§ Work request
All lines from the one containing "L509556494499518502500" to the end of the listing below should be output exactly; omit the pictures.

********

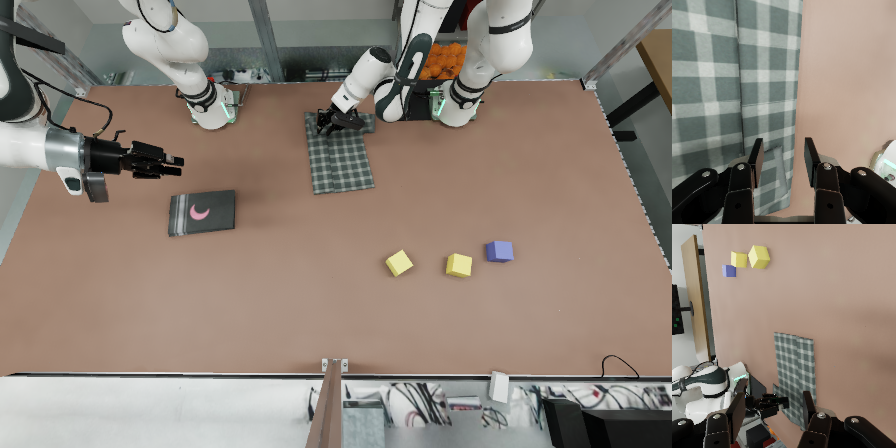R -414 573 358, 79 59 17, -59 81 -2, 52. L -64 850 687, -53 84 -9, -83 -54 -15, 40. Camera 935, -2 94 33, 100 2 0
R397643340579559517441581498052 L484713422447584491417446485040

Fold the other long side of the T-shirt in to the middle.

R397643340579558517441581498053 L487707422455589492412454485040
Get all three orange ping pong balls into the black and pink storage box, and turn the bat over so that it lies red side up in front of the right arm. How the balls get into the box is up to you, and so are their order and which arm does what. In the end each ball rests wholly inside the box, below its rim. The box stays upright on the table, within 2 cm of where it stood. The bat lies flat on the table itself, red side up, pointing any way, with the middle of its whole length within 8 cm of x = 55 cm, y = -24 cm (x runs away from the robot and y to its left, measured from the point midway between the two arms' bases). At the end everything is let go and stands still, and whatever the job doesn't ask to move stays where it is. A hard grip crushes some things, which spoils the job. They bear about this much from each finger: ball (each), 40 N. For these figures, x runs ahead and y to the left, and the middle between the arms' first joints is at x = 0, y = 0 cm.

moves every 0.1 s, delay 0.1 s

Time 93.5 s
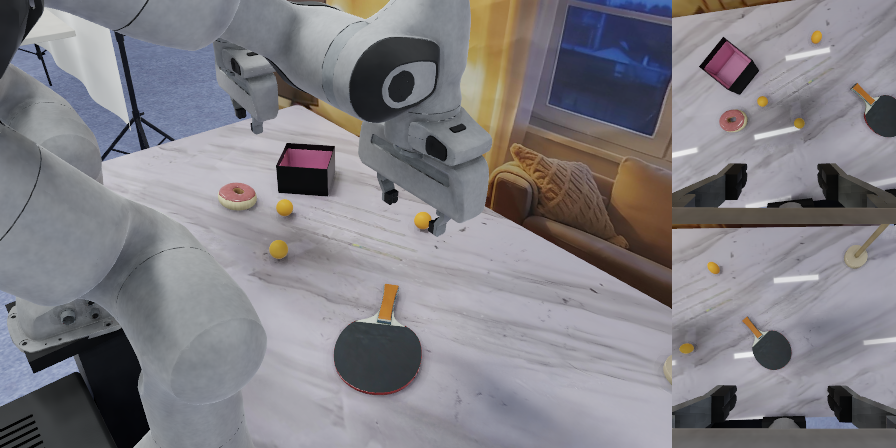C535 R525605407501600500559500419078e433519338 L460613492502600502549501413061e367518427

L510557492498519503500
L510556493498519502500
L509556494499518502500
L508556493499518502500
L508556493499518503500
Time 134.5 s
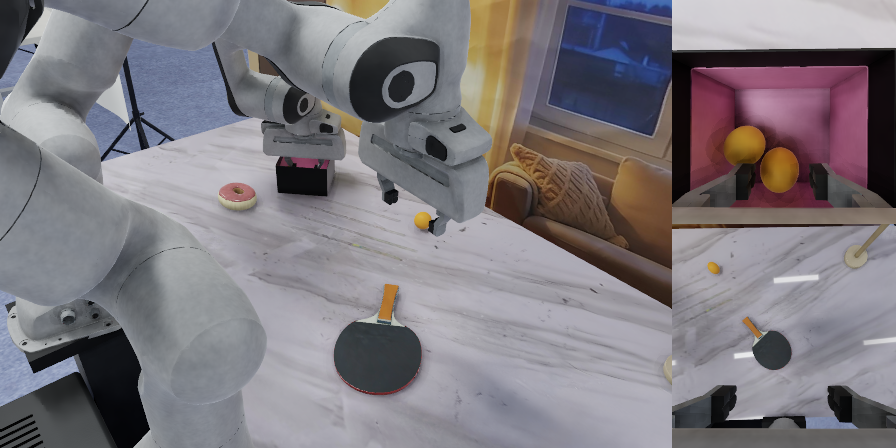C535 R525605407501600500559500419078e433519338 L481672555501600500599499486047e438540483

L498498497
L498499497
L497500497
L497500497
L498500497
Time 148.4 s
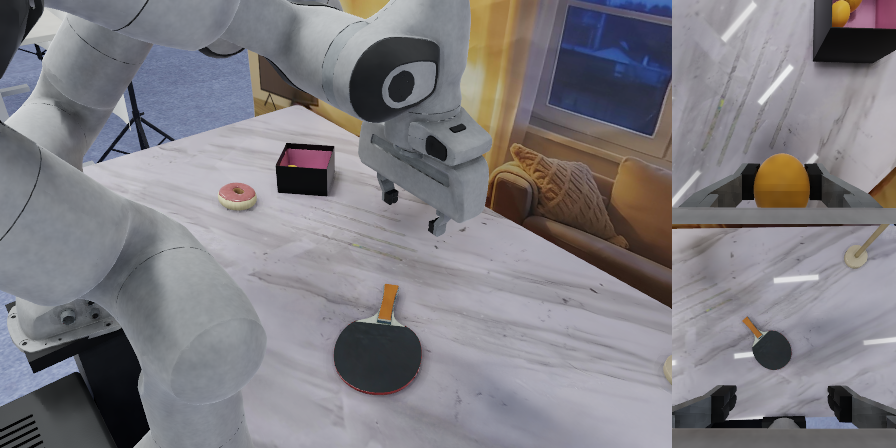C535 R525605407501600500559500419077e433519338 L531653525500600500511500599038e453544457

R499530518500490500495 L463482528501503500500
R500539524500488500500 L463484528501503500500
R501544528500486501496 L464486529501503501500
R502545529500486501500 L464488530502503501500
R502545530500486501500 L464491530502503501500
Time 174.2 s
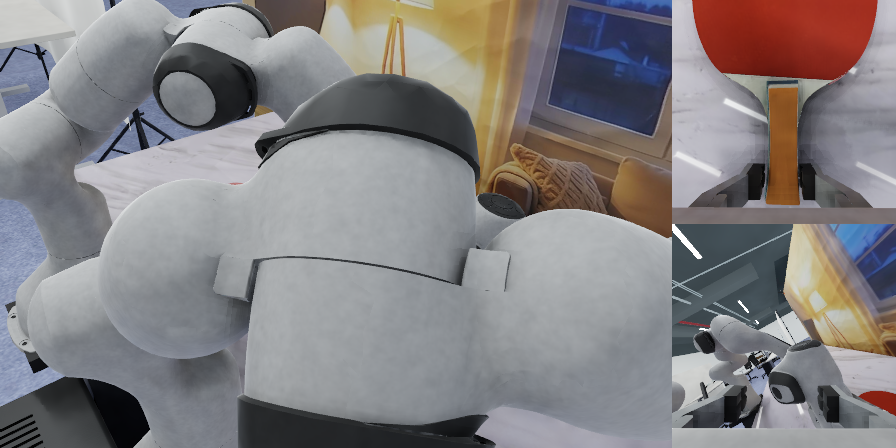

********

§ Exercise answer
L509556494499518502500
L508556493499518502500
L508556493499518503500
Time 134.5 s
C535 R525605407501600500559500419078e433519338 L481672555501600500599499486047e438540483

L498498497
L498499497
L497500497
L497500497
L498500497
Time 148.4 s
C535 R525605407501600500559500419077e433519338 L531653525500600500511500599038e453544457

R499530518500490500495 L463482528501503500500
R500539524500488500500 L463484528501503500500
R501544528500486501496 L464486529501503501500
R502545529500486501500 L464488530502503501500
R502545530500486501500 L464491530502503501500
Time 174.2 s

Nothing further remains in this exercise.